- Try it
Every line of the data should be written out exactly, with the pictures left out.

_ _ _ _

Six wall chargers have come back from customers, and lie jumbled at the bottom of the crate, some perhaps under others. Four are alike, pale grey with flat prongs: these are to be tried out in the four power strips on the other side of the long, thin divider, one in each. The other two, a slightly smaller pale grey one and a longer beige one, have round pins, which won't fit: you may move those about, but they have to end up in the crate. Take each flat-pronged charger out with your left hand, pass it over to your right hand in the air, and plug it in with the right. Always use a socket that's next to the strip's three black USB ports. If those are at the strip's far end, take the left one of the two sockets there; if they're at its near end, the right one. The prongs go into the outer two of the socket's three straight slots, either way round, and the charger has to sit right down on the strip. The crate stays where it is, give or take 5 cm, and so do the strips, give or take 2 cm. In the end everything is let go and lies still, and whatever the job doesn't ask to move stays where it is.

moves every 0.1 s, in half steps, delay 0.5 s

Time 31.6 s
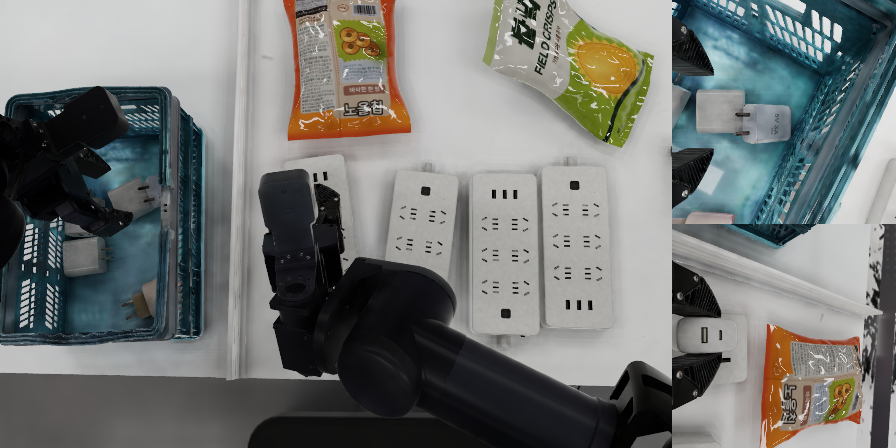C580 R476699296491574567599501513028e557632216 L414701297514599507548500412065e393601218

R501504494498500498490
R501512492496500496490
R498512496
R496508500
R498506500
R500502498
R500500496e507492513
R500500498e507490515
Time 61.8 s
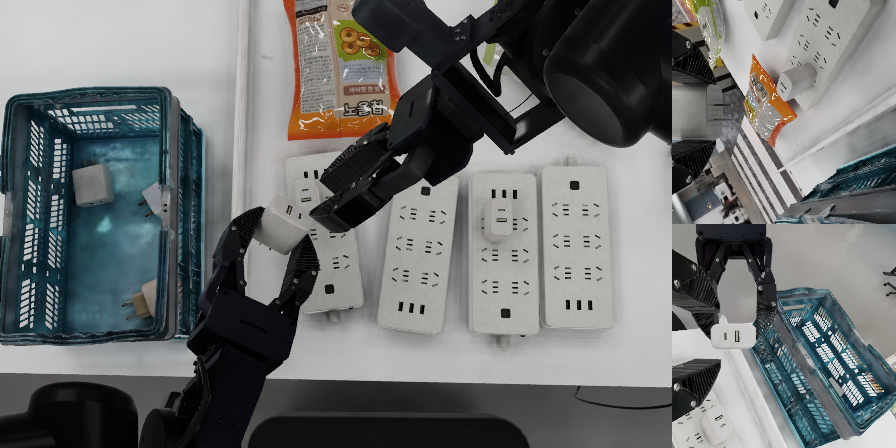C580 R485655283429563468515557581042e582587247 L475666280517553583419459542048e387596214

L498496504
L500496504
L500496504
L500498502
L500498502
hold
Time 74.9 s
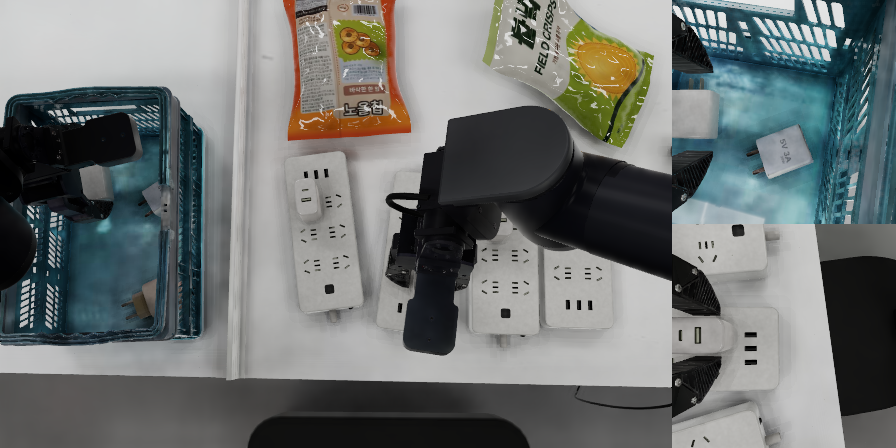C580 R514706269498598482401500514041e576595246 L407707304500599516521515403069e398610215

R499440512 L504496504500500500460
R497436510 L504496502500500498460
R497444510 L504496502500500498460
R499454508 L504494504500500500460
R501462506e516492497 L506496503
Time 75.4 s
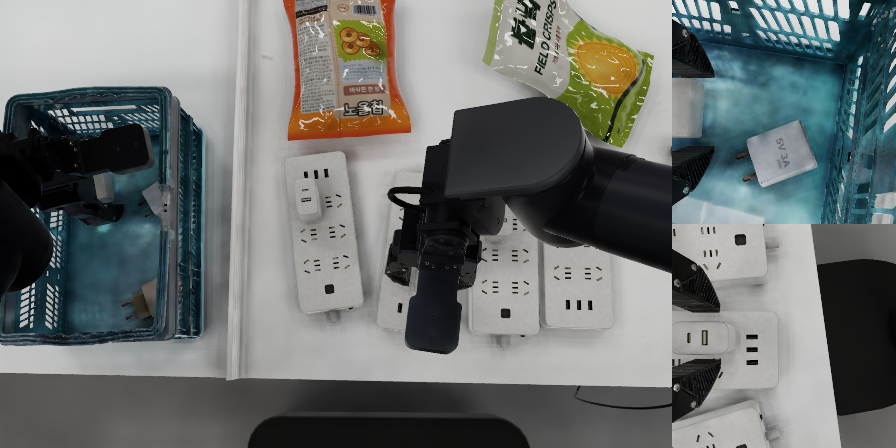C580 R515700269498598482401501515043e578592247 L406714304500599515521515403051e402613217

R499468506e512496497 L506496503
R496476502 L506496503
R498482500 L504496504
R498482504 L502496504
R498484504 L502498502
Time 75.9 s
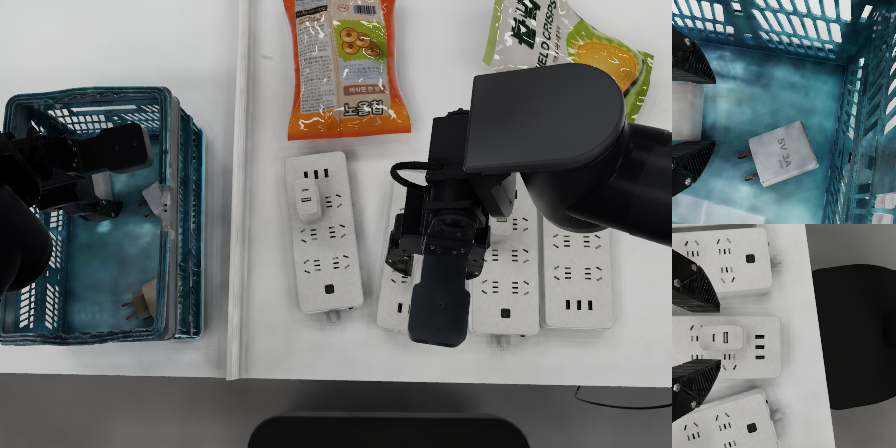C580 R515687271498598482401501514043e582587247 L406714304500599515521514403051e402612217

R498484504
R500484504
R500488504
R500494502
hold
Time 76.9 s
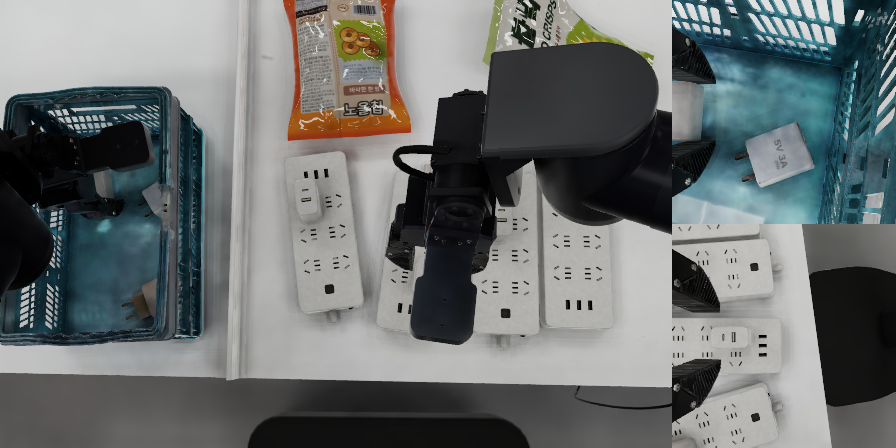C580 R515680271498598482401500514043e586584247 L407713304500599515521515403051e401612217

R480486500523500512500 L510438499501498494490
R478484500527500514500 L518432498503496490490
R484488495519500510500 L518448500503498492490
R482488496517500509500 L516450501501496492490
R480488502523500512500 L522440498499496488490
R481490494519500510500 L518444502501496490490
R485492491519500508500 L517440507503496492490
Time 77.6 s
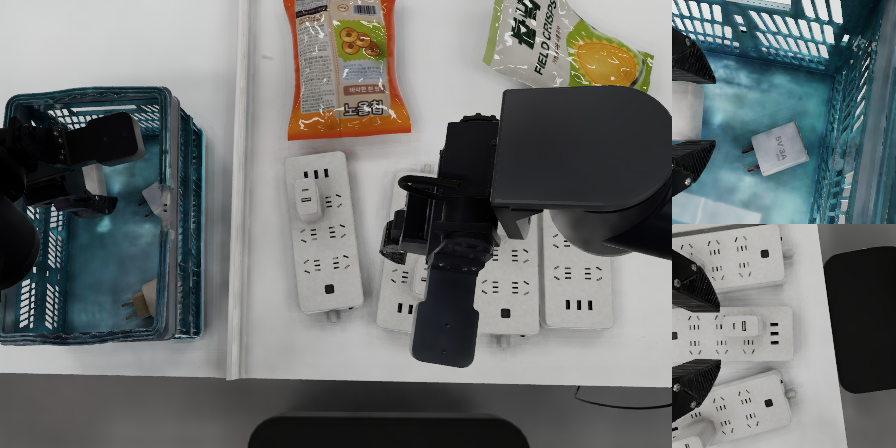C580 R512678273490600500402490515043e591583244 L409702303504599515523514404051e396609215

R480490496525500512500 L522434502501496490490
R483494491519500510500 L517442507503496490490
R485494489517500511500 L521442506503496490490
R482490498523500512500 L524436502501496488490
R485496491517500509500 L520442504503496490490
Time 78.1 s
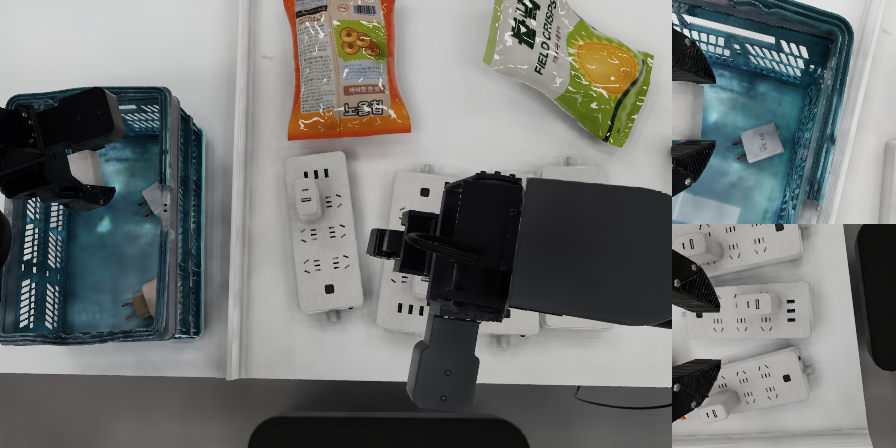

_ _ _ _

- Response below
Six wall chargers have come back from customers, and lie jumbled at the bottom of the crate, some perhaps under others. Four are alike, pale grey with flat prongs: these are to be tried out in the four power strips on the other side of the long, thin divider, one in each. The other two, a slightly smaller pale grey one and a longer beige one, have round pins, which won't fit: you may move those about, but they have to end up in the crate. Take each flat-pronged charger out with your left hand, pass it over to your right hand in the air, and plug it in with the right. Always use a socket that's next to the strip's three black USB ports. If those are at the strip's far end, take the left one of the two sockets there; if they're at its near end, the right one. The prongs go into the outer two of the socket's three straight slots, either way round, and the charger has to sit right down on the strip. The crate stays where it is, give or take 5 cm, and so do the strips, give or take 2 cm. In the end everything is let go and lies still, and whatever the job doesn't ask to move stays where it is.

moves every 0.1 s, in half steps, delay 0.5 s

Time 31.6 s
C580 R476699296491574567599501513028e557632216 L414701297514599507548500412065e393601218

R501504494498500498490
R501512492496500496490
R498512496
R496508500
R498506500
R500502498
R500500496e507492513
R500500498e507490515
Time 61.8 s
C580 R485655283429563468515557581042e582587247 L475666280517553583419459542048e387596214

L498496504
L500496504
L500496504
L500498502
L500498502
hold
Time 74.9 s
C580 R514706269498598482401500514041e576595246 L407707304500599516521515403069e398610215

R499440512 L504496504500500500460
R497436510 L504496502500500498460
R497444510 L504496502500500498460
R499454508 L504494504500500500460
R501462506e516492497 L506496503
Time 75.4 s
C580 R515700269498598482401501515043e578592247 L406714304500599515521515403051e402613217

R499468506e512496497 L506496503
R496476502 L506496503
R498482500 L504496504
R498482504 L502496504
R498484504 L502498502
Time 75.9 s
C580 R515687271498598482401501514043e582587247 L406714304500599515521514403051e402612217

R498484504
R500484504
R500488504
R500494502
hold
Time 76.9 s
C580 R515680271498598482401500514043e586584247 L407713304500599515521515403051e401612217

R480486500523500512500 L510438499501498494490
R478484500527500514500 L518432498503496490490
R484488495519500510500 L518448500503498492490
R482488496517500509500 L516450501501496492490
R480488502523500512500 L522440498499496488490
R481490494519500510500 L518444502501496490490
R485492491519500508500 L517440507503496492490
Time 77.6 s
C580 R512678273490600500402490515043e591583244 L409702303504599515523514404051e396609215

R480490496525500512500 L522434502501496490490
R483494491519500510500 L517442507503496490490
R485494489517500511500 L521442506503496490490
R482490498523500512500 L524436502501496488490
R485496491517500509500 L520442504503496490490
Time 78.1 s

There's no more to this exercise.